Tied for ninth place with mentions in 50 different media is oncologist Joseph Ragaz. Much of the press attention was the result of a study Ragaz led on breast cancer. Ragaz and his team analyzed 20 years of follow-up data involving breast cancer patients and concluded that women who are at a high risk of recurrence should receive both radiation and chemotherapy following surgery. They noted that women who received both treatments had more positive outcomes.

10

John Zucchi
Owen Egan

Finally, in tenth place, is historian John Zucchi, an expert on Roman Catholicism. Zucchi was well equipped to offer journalists some perspective on two of the biggest stories of 2005 - the death of Pope John Paul II and the selection of Benedict XVI as his successor. Zucchi was quoted in 44 different media.

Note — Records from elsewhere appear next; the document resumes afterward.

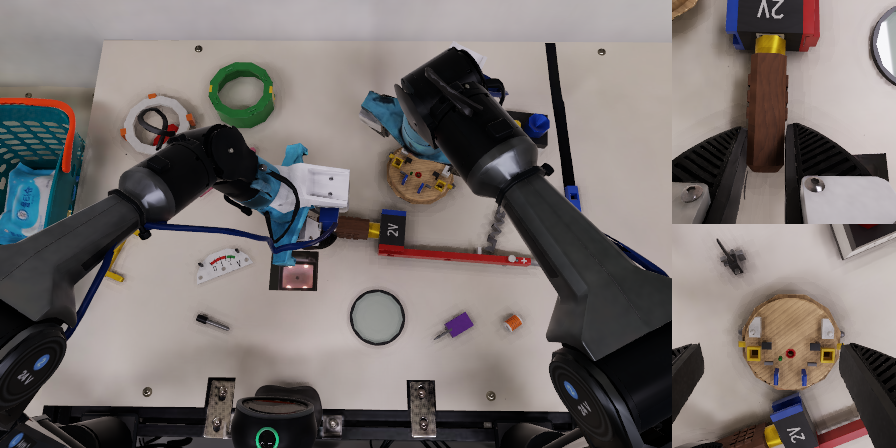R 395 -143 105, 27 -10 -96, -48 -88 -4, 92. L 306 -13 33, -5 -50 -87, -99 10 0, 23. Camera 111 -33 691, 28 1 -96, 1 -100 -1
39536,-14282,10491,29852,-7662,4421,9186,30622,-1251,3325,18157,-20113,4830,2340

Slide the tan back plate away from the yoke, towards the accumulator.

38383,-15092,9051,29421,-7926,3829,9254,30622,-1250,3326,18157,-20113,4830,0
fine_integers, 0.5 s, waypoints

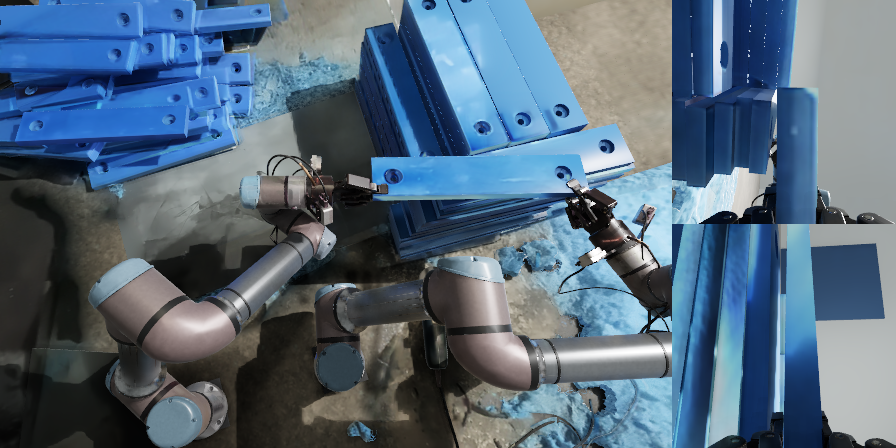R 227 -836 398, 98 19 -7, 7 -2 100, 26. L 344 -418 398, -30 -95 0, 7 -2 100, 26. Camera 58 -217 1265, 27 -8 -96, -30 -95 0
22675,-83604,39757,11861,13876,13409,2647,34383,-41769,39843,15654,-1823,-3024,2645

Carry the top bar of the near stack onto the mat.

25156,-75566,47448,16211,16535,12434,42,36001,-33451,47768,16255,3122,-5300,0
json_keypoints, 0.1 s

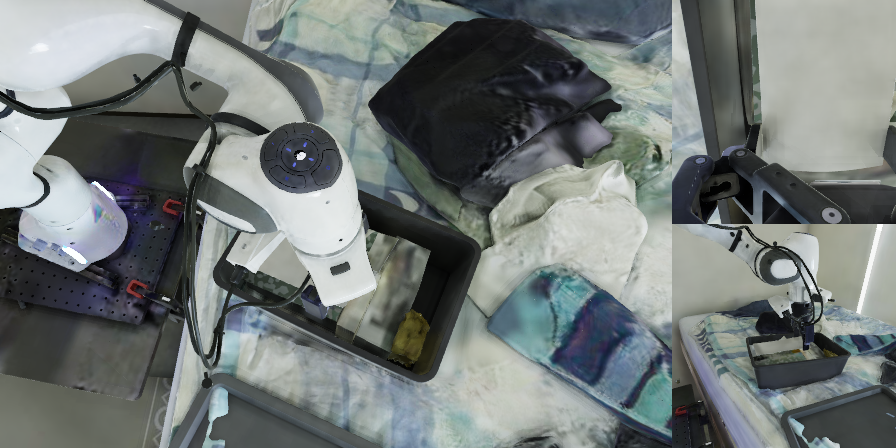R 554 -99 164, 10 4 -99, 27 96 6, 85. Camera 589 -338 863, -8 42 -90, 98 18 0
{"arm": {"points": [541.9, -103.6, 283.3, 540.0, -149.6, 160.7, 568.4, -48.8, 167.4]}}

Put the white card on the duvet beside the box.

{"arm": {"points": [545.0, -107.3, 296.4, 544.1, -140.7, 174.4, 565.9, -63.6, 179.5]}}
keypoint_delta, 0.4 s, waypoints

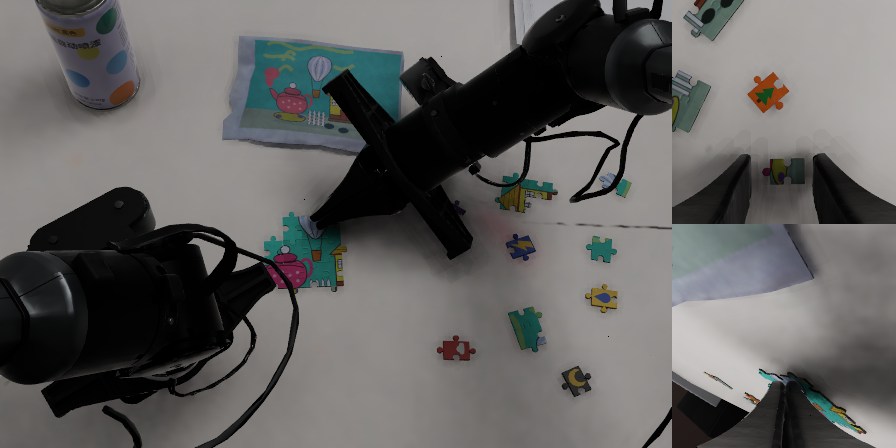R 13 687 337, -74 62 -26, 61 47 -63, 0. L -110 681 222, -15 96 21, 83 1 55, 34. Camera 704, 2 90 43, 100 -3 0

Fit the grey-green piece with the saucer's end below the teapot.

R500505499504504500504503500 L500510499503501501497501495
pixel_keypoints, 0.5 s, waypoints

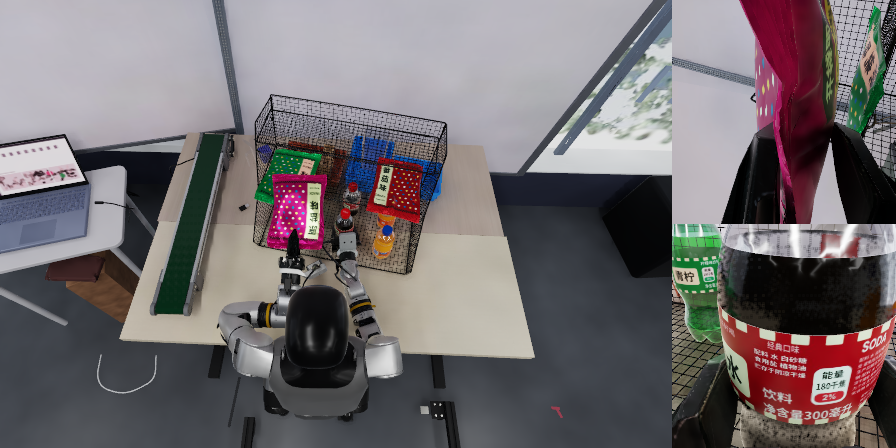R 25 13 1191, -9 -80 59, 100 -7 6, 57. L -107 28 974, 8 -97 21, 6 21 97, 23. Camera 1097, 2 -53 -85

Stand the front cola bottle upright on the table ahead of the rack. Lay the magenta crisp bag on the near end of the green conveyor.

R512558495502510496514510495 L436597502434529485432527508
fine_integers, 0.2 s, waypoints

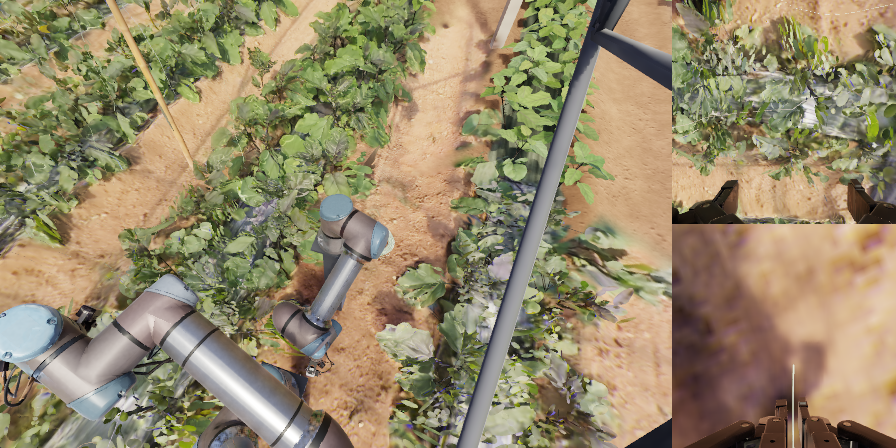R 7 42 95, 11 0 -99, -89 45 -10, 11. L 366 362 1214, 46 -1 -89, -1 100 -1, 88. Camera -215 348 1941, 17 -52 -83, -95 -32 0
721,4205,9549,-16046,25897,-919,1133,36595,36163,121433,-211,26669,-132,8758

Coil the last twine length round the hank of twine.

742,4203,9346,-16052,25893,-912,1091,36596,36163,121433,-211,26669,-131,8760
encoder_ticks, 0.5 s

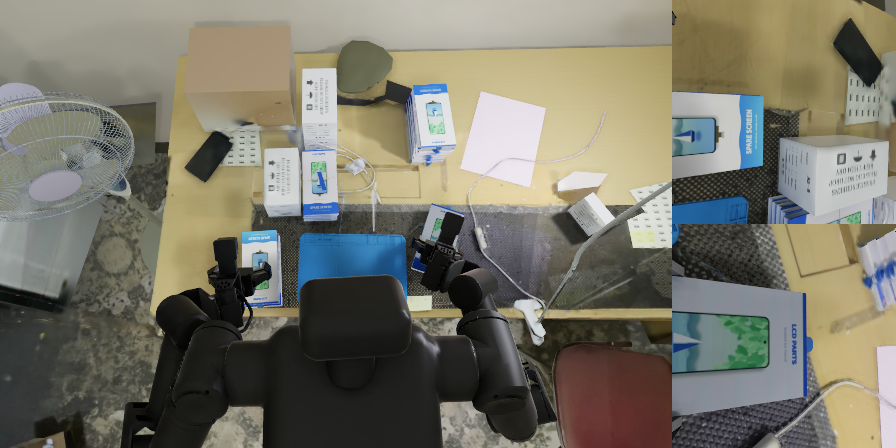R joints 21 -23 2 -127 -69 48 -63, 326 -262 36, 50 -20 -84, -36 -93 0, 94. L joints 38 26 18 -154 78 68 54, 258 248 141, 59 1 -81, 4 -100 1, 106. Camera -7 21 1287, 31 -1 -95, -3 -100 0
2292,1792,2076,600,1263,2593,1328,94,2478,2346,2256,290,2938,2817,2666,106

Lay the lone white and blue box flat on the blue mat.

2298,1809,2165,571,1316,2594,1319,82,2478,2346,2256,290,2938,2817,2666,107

The most prominent McGill graduate who made a name for accomplishments outside the University was undoubtedly John Gomery, BA'53, BCL'56, the Quebec Superior Court justice who headed the Gomery Inquiry probing the advertising scandal involving shenanigans among ad executives and Liberal Party organizers. Gomery was named Quebecer of the Year by l'Actualité magazine and Canada's Newsmaker of the Year by Time. Gomery's ties to McGill were mentioned often in the press.

Other graduates who appeared frequently in the news in 2005, in stories that noted their McGill connections, include Egyptian prime minister Ahmed Nazif, PhD'83, Win Butler, BA'04, the lead singer and founder of the Grammy-nominated Arcade Fire, Seattle Seahawks longsnapper J.P. DARCHE, BSC'97, children's book editor SUSAN RICH, BA'91 (she played a pivotal role in nurturing the best-selling Lemony Snicket series), and architect Moshe Safdie, BArch'61, whose work on Israel's new Holocaust History Museum earned international acclaim.